Saudi Vision 2030 seeks to achieve solidarity and understanding regionally and globally, whether regarding the current pandemic or others, so people can live in peace and prosperity, and develop and modernize their social, economic and educational lives, Jarwan said.
Suliman al-Ogaily, a member of the board of directors of the Saudi Society for Political Science, told The Media Line the kingdom’s leadership of the powerful global economic bloc’s summit constituted a milestone for the summit itself, as it was being led for the first time by an Arab country “amid global confidence in the kingdom’s ability to offer new solutions to global challenges and crises.
“The summit comes at a very difficult time globally, as the pandemic strikes the world, wiping out the lives of citizens and destroying economies.
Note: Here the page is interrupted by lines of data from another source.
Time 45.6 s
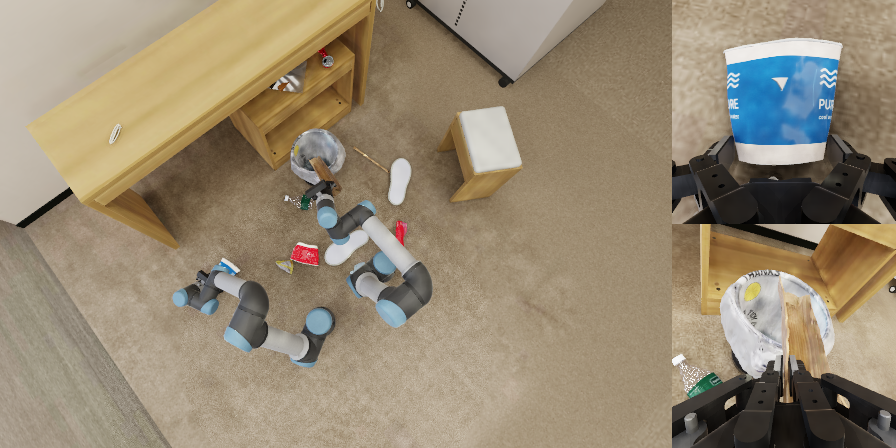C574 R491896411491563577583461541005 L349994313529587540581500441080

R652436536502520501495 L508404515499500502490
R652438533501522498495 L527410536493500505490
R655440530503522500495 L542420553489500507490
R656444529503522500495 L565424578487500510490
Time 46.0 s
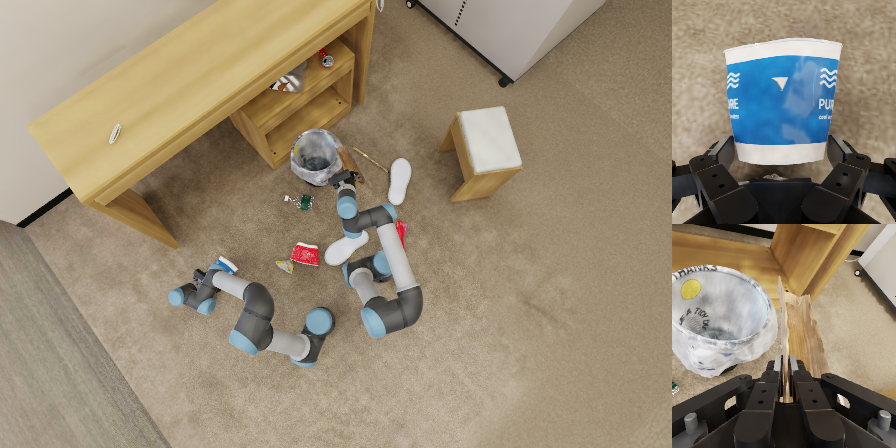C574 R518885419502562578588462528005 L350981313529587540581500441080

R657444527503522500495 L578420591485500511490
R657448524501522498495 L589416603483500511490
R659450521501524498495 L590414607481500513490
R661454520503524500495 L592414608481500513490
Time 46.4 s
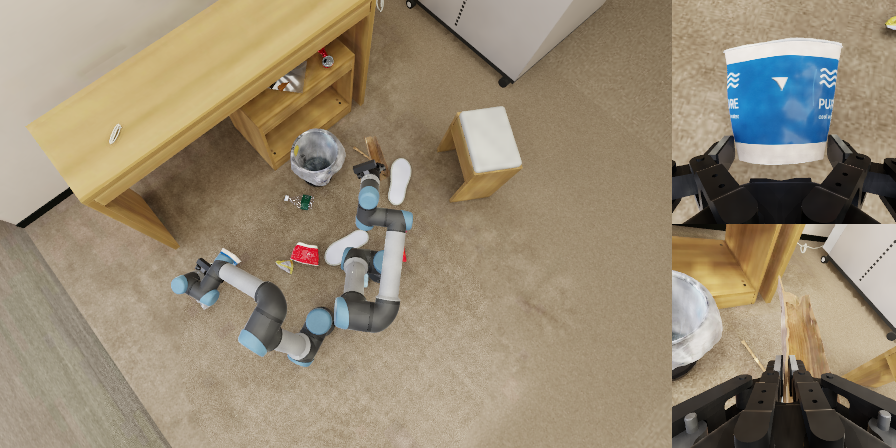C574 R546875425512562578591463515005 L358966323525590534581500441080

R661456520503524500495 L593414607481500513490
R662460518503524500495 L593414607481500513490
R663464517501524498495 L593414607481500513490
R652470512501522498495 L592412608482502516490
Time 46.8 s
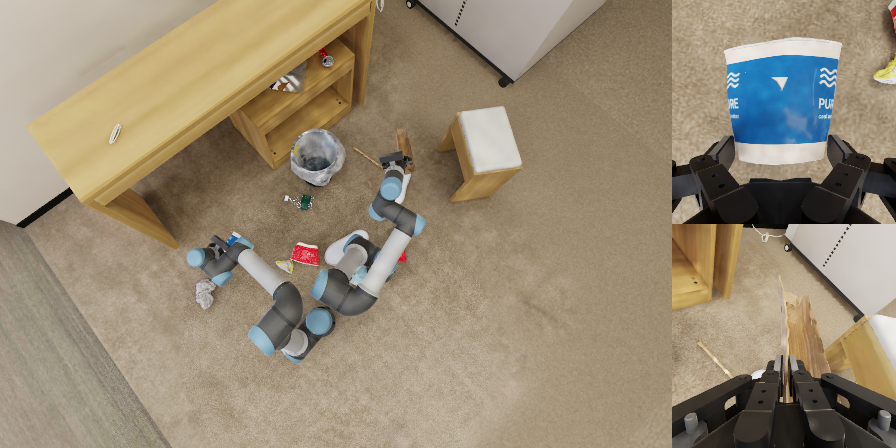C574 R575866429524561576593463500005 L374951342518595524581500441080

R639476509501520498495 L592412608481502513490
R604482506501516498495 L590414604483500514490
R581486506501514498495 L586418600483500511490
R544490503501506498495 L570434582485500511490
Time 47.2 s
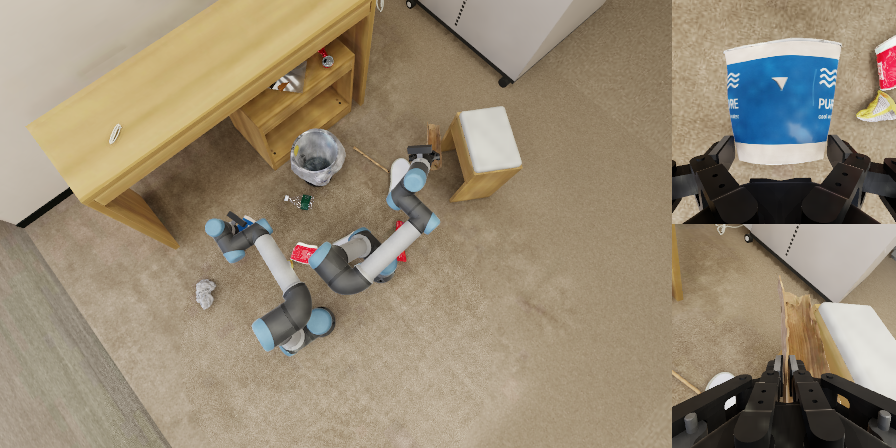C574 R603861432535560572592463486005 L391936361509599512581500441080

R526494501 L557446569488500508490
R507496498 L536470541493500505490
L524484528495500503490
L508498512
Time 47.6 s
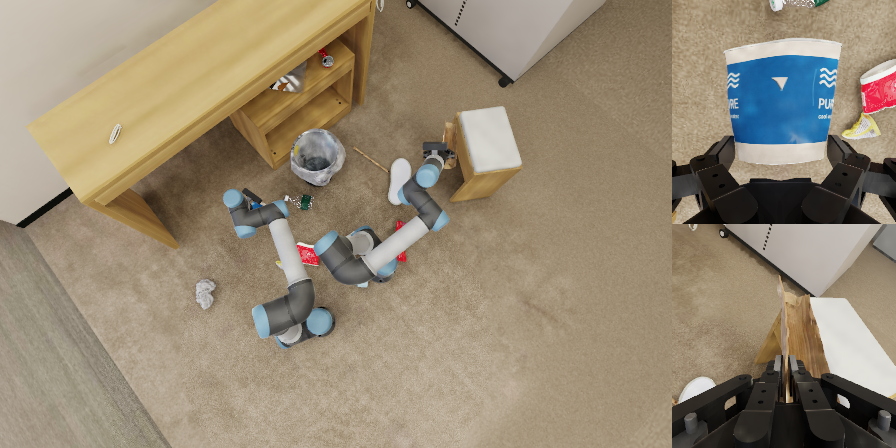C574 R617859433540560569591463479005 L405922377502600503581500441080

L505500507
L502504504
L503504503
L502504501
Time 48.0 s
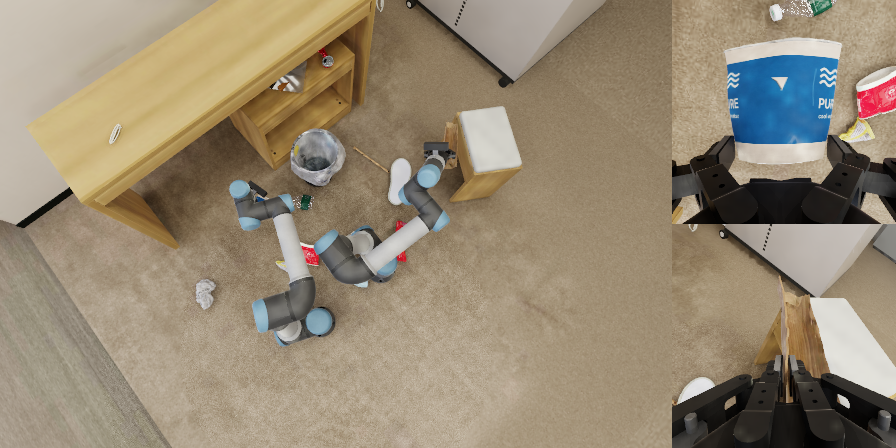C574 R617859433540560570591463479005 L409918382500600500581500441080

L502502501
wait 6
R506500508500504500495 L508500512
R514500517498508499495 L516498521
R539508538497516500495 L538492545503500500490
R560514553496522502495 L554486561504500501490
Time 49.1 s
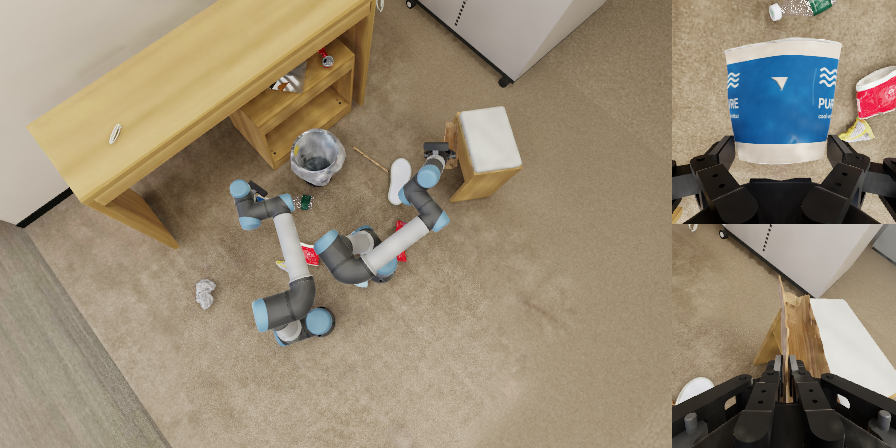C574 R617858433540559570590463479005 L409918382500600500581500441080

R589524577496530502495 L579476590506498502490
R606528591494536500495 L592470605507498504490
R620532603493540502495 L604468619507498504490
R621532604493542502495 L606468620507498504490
It also comes against the backdrop of the retreat of the American leadership’s international efforts,” Ogaily said.
He said that saving lives and livelihoods, which the summit will focus on, was vital to saving humanity from the epidemic and preventing people from dying from hunger and malnutrition.
“The challenges facing the world today are more dangerous than in 2008, when the G20 summits switched from the ministerial to the state leader level because of the financial crisis,” he noted.
Ogaily clarified that during the Extraordinary G20 Leaders Summit last March, also held online and hosted by Saudi Arabia, the world laid down a preliminary road map to lift the global economy out of recession, support weak economies and support medical research and therapeutic real estate.
“That’s what is now appearing on the horizon, in a short period not exceeding a year,” he noted. “This is a miracle in medical research protocols thanks to the funds provided by the G20.”
The commitments made at the summit on March 26 succeeded in injecting more than $5 trillion into the world economy to confront the social, economic and financial impacts of the pandemic.
“It helped the global economy move out of recession, as oil prices jumped from $20 [per barrel] to $40,” Ogaily said.